Above: Ladera (all photos by CJ)
By Alexander Britell
SOUFRIERE — There they are. That ancient pair of green-tree-clothed towers, the Pitons, the jewels that give lush St Lucia its sheen.
Something about these geological formations has long transfixed the traveler.
And at the 37-suite Ladera, the only resort that’s right on their back, I discover why.
Yes. The Pitons are stationary. They are not going anywhere, and will not move again.
They are stationary, but you can watch them.
It’s magnetism, or perhaps magic, but when you’re near these things you simply must look at them. And keep looking.
I was reminded of the Pantheon in Rome, the kind of monument that stands still, frozen in time, but pulses with energy.
Above: the view from the bar
Ladera’s life as a resort dates back to 1992, revolutionizing hotel design with an “open wall” concept — one that omitted the fourth wall to better frame what just might be the Caribbean’s best view.
Today, The property is the Caribbean’s most luxurious eco-lodge: wood-walled, intimate luxury-lodge-style units, each of which has its own pool and that intoxicating view of the Pitons.
Above: the Paradise Ridge suites
It’s the only resort actually located on the UNESCO World Heritage Site that is the Pitons, Gros Piton and Petit Piton, together.
There’s an excellent restaurant, Dasheene, and a homey bar helmed by a true Caribbean character called Barley.
But it’s hard to extricate the resort from the Pitons themselves.
This is a place that makes it its calling to merge with nature: its on site carving studio uses locally sourced, sustainable wood to make just about everything, most of which is adorned by the masterful hand of craftsman Boniface Modeste.

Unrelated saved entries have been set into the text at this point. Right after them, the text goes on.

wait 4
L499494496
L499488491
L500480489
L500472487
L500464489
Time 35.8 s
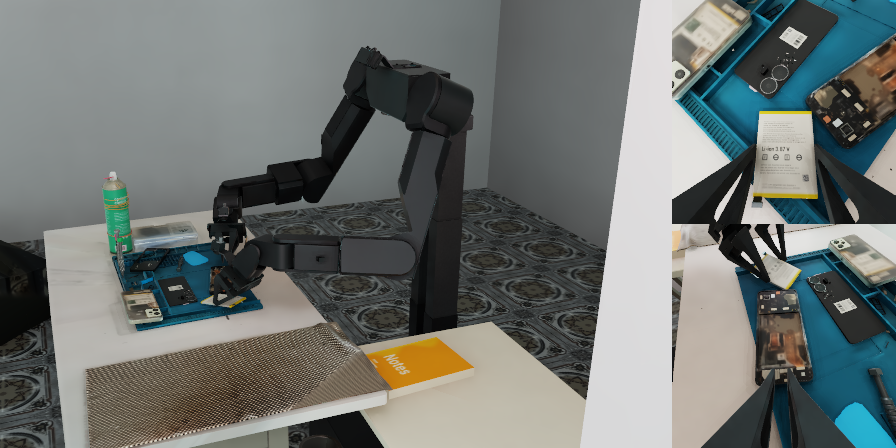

I stayed in one of the resorts new units, a Paradise Ridge villa.
It was a marvel of a thing, with towering pillars carved by Modeste, a rather large private pool and a detailed, artful design that made me feel as though I were staying in a work of art.
But the room disappeared; the amenities invisible, the tiles and the carvings gone. Soon after I entered.
Looking through the missing fourth wall, there was no resort- there was only the Pitons, with their awesome pull, making me watch them, sometimes for hours.
The room merged with the view – the room was the view, a kind of oneness with nature that’s talked about far more often than realized.
Ladera doesn’t just have a sense of place, a sense of the Pitons, of St Lucia.
It is this place.
And so I thought to myself. Where does Ladera end and the Pitons begin?